Originally posted by shadowRRL
Assess the significance of the Manhattan Project to society.
Is there anybody out there that know this stuff...
HELP NEEDED URGENTLY!!!
this is basically me crapping on in one of my assessments, i received an alright mark for the entire assess. it's not the best, but i crapped on hard... as you can see:
1. Gather, process and analyse information to assess the significance of the Manhattan Project to society.
The Manhattan Project was the code name used for the United States effort to produce the atomic bomb during World War II. It was named after the Manhattan Engineering District of the US Army Corps of Engineers in New York, where much of the early work was done.

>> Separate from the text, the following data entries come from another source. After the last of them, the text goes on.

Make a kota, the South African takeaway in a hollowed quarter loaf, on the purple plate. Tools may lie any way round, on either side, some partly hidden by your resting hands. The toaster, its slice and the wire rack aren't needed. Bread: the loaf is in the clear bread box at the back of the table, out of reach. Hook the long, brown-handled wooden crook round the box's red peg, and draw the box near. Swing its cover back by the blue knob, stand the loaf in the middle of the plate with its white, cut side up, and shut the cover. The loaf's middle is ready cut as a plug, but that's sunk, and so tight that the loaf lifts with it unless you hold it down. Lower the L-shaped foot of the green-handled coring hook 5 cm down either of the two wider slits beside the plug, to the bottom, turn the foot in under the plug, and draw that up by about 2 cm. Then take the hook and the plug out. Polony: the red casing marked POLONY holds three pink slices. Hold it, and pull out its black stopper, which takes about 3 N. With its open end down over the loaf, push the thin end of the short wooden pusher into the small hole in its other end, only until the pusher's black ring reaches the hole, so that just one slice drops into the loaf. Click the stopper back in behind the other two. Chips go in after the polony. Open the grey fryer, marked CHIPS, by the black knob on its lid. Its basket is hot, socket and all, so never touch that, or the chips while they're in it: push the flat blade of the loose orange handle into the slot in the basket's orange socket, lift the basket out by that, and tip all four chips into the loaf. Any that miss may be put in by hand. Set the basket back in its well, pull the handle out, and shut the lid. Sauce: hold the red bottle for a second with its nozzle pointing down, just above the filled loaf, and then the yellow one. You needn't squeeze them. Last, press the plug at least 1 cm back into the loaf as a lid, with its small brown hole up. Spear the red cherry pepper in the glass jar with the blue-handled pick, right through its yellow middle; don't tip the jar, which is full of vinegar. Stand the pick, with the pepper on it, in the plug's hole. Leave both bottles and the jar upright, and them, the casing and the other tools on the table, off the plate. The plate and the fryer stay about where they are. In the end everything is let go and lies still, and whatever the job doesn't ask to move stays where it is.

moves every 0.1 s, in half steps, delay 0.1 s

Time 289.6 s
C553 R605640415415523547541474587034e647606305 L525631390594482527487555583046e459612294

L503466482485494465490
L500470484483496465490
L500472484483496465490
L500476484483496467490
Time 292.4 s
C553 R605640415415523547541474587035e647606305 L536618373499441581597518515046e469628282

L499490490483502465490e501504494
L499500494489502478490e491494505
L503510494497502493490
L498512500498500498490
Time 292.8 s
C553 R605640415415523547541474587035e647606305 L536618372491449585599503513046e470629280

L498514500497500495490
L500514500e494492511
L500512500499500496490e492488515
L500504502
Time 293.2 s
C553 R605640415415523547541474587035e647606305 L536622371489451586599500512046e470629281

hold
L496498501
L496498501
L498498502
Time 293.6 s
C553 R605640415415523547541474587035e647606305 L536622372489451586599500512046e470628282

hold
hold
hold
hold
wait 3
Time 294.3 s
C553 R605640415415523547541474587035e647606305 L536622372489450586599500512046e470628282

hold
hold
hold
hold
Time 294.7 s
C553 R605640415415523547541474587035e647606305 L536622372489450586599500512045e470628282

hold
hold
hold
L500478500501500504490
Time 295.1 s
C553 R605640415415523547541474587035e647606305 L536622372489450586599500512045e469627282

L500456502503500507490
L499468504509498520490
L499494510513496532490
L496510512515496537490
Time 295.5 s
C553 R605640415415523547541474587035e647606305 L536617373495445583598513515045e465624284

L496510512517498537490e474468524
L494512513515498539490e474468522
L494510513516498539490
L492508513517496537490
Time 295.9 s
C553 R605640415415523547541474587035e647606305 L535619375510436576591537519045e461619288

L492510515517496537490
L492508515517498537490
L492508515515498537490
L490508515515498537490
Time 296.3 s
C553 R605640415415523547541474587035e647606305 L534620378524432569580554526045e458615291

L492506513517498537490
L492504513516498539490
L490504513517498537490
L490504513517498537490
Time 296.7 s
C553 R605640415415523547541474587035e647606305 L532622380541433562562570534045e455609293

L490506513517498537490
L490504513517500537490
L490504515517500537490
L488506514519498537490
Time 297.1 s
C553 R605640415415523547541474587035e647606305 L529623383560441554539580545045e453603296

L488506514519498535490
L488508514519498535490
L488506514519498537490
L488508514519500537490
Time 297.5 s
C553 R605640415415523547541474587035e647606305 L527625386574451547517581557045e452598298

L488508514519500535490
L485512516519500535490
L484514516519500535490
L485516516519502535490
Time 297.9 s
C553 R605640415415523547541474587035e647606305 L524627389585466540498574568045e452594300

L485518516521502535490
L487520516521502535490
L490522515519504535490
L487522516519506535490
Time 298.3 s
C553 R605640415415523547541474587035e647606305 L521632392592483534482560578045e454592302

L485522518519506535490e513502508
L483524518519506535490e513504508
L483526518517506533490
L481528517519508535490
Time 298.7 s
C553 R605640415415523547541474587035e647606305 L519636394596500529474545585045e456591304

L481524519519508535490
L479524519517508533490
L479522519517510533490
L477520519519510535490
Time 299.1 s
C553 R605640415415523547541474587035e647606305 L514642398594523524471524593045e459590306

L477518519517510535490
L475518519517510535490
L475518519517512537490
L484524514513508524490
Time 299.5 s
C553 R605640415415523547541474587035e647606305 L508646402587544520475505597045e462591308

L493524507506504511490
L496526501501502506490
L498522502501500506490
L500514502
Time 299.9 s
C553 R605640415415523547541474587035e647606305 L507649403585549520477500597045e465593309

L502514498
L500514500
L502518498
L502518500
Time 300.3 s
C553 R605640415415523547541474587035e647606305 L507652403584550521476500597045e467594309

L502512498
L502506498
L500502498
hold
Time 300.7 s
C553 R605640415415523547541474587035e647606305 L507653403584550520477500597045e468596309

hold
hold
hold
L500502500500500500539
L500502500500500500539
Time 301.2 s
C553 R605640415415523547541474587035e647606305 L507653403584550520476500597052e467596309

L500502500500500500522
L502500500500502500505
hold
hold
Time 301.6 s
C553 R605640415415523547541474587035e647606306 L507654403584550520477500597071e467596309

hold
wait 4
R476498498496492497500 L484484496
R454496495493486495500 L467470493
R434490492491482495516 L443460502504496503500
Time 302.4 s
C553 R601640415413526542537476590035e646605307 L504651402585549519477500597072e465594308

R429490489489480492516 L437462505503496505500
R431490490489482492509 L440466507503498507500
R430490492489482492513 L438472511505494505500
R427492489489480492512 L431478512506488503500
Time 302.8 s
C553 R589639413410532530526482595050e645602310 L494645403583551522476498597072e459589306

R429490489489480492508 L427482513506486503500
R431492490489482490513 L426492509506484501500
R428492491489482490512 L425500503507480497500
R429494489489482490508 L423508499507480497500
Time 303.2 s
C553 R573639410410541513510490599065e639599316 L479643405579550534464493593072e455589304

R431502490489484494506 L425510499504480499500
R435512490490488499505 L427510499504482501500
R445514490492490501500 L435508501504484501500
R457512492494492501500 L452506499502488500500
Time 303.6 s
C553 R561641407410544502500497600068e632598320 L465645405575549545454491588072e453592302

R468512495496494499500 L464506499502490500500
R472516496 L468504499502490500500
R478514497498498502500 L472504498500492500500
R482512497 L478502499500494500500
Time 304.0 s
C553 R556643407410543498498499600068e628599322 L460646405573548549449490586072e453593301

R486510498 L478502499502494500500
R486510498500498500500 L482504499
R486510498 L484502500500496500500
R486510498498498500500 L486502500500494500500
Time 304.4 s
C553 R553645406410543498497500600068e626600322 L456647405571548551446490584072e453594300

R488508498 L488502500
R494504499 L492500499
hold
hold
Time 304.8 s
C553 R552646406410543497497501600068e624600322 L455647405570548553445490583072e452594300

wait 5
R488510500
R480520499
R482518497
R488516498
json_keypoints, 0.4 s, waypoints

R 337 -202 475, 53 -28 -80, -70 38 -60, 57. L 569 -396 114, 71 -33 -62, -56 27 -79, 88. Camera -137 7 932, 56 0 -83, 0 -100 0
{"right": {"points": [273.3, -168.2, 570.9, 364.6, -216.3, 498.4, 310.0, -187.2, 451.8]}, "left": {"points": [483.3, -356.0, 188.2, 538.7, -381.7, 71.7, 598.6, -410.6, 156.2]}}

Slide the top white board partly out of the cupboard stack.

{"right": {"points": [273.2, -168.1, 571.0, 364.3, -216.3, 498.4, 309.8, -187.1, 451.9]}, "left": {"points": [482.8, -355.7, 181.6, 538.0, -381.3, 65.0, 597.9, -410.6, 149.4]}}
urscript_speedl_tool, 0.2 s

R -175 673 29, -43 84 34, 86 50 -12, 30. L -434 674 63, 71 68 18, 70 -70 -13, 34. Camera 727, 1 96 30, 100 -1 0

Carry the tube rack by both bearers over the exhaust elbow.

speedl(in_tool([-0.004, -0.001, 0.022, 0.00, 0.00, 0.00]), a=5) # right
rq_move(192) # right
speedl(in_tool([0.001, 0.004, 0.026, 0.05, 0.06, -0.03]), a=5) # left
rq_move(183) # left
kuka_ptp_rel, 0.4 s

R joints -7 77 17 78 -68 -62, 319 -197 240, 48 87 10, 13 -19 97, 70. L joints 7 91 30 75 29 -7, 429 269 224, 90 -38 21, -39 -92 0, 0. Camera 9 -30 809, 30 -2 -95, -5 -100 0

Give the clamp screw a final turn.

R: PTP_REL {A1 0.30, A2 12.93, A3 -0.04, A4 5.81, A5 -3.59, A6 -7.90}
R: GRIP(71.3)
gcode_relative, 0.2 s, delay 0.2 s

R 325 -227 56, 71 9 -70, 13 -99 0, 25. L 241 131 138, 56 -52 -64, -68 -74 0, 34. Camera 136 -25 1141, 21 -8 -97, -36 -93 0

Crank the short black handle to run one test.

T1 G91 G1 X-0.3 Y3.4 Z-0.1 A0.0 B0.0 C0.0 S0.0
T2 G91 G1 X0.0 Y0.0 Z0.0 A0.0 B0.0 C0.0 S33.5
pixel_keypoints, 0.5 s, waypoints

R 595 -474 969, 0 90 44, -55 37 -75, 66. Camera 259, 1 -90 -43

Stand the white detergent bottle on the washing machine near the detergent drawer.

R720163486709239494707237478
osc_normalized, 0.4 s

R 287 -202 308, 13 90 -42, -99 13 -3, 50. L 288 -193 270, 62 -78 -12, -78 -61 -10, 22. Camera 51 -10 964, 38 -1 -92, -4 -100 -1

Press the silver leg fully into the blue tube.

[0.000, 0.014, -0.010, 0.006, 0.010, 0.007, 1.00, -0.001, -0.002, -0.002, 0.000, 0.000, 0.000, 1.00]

In 1938, German scientists discovered nuclear fission. Physicists, many of whom were refugees from Nazi persecution, raised the possibility that Nazi Germany might develop an atomic bomb. They included Hungarian physicists Szilard, Teller and Wigner Teller who was to become the father of the H-bomb.
1939 saw Szilard, Teller and Wigner convincing Albert Einstein to write a letter to the American President Franklin Roosevelt, which advocating the immediate development of an atomic bomb. Consequently, Roosevelt set up an Advisory Committee on Uranium in October of that year.
December 1941 saw the Japanese attacking Pearl Harbour, bringing America into the war. This attack had accelerated the race for the atomic bomb. The army was soon brought into the construction activities necessary for the Manhattan Project to proceed. The theoretical physicist Oppenheimer was then appointed to direct the weapons design and manufacture.
The significance of the Manhattan Project had been aided by Enrico Fermi, who had created the first chain reaction in a reactor. Four years later, bomb-grade U-235 had been produced, to be fashioned into a bomb. Other developments in Washington used Pu-239. The Pu-239 bomb was made by having a sphere of Pu-239, surrounded by explosives.
The resulting implosion would then result in a supercritical mass faster than was possible in a barrel. With the successful explosion of the first atomic bomb using Pu-239, the resultant explosion created an energy value equivalent to twenty-thousand tonnes of TNT.
At the same time, the U-235 bomb (nicknamed Little Boy) was on its way to the Pacific, to be dropped on Hiroshima. Three days later, a Pu-239 bomb was dropped on Nagasaki.
The Manhattan Project was the largest and most expensive project of the war, costing approximately US $2 billion dollars in 1945.
The Manhattan Project is considered to be an engineering feat unparalleled to that day. However, the most significant aspect of the Manhattan Project had been assurance that humankind possessed the power to destroy itself.
The Cold War and the resulting arms race had cost us the chance to eradicate disease and hunger, by focussing our attentions on the development of atomic bombs such as U-235 and Pu-239 bombs, creating energy values equivalent to twenty-thousand tonnes of TNT, destroying two cities (Hiroshima and Nagasaki), while costing $2 billion US dollars during 1945. The Manhattan Project was a success to society, its significance lies in the fact humankind has developed the power and has the capability to destroy itself and the world.